Documentation is available at http://www.tdom.org/doc-index.html

A very helpful tutorial is available at http://wiki.tcl.tk/8984


Dossy: Assigning a prefix to the default namespace when using XPath in tDOM

I don't know how many folks are using tDOM but I'm sure more and more are. I keep stumbling into this problem of trying to access child nodes which are in the default namespace but the parent is in a named namespace ... and trying to write XPath expressions start to look really dog-awful, like:

   $root selectNodes {/*[local-name()='foo']/*[local-name()='bar']/...}

So, I sat down for a few minutes and thought about the problem, and after some head-scratching, it hit me: name the default namespace. Duh. So, here's some sample code:

   ### IMPORTANT: This code lets us get at nodes with a null prefix.
   if {[$root hasAttribute xmlns]} {
       $root setAttributeNS "" xmlns:default [$root getAttribute xmlns]
   }

So, now, I can rewrite that XPath expression above:

   $root selectNodes /default:foo/default:bar/...

Man.
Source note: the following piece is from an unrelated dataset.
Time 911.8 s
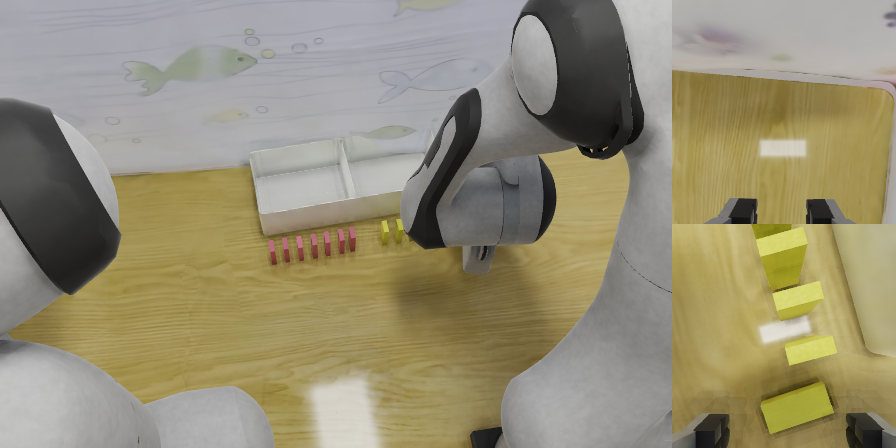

Life just couldn't get any better.

If any of you are wondering why this matters, here's a sample XML doc and some sample code illustrating the beauty:

   set xml {
       <aaa:duh xmlns="booboo" xmlns:aaa="blort">
           <foo>
               <bar>some text</bar>
           </foo>
       </aaa:duh>
   }
   
   $doc [dom parse $xml]
   set root [$doc documentElement]

Suppose you want to get the text node inside <bar> with an absolute XPath expression. You might think you could write:

   [$root selectNodes /aaa:duh/foo/bar] text

Ah, but XPath *SPANKS* us and tells us we're naughty, that <foo> and <bar> have a null prefix and live in the unnamed namespace. That line of code returns an empty string, not "some text" as we might have expected. So, we tell XPath "well, how about you do me a favor and pretend like any node in the unnamed namespace really has a name of my choosing ..." by doing this:

   $root setAttributeNS "" xmlns:default [$root getAttribute xmlns]

We're telling the processor to name all nodes in the default namespace as though they were in the namespace named "default". N.B.: If your XML document really *HAS* a namespace named "default", this code will likely CLOBBER it and give you really weird behavior. Change "xmlns:default" in the above line to a namespace that won't ever exist in your document, then.
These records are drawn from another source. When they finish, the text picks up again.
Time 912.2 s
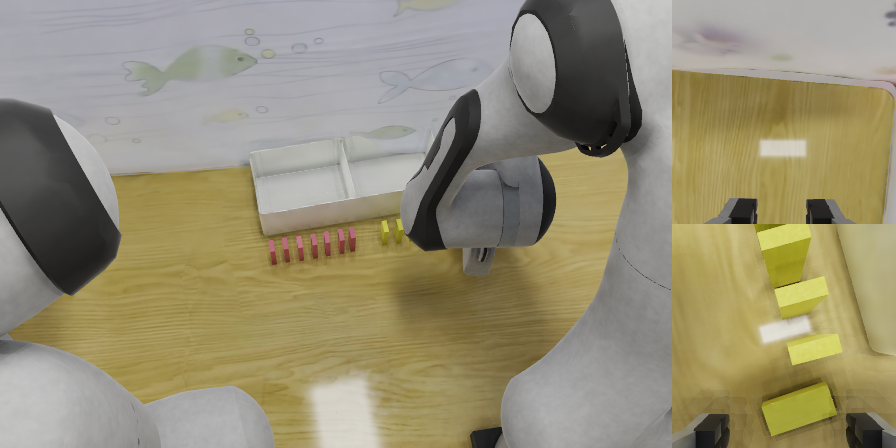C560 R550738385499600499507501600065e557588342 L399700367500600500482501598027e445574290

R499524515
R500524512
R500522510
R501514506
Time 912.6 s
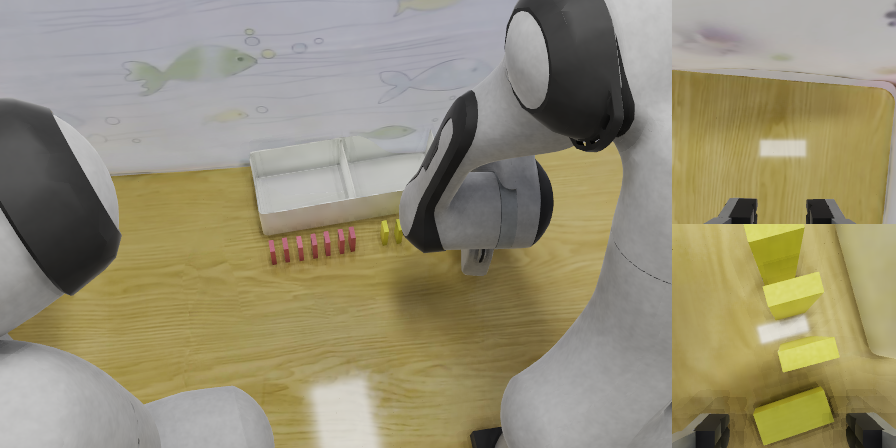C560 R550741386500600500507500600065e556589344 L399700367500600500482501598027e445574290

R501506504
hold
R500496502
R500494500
Now that we've done this, lets rewrite that XPath expression and try again:

   [$root selectNodes /aaa:duh/default:foo/default:bar] text

Ahh! It returned the string "some text" -- exactly what we wanted. Notice the injection of "default:" above before "foo" and "bar" -- since we just told the processor that nodes in the unnamed namespace (i.e., <foo> and <bar>) now live in the namespace named "default", in order to specify them in an XPath expression, we need to say "default:foo" and "default:bar". But this is a hell of a lot easier to read than "*[local-name()='foo']" and "*[local-name()='bar']", at least on my eyes.

If this is all old news, feel free to ignore this email. I hadn't seen it documented anywhere and I know I've puzzled over this for at least an hour or two over the past few months, so maybe this write-up might save a few people the same agony.


While the above code generally works, the explanation is slightly incorrect. It is not naming the the default namespace, is is binding a known prefix to the uri of the default namespace, which it looks up. An xml namespace is not the (possibly null) prefix; is is the uri to which the prefix is bound. In particular, to match nodes, the prefixes need not match, but the namespace uris must. Plain xml obscures this to a certain extent, but xpath makes it painfully clear.

The right thing to do is to always know what namespace uris are being used in the document, and assign known prefixes to all of them rather than to rely on the context node having all the needed (and convenient) bindings.

Note too that the above code will be of no help if the null prefix is assigned or changed in a child of the context node.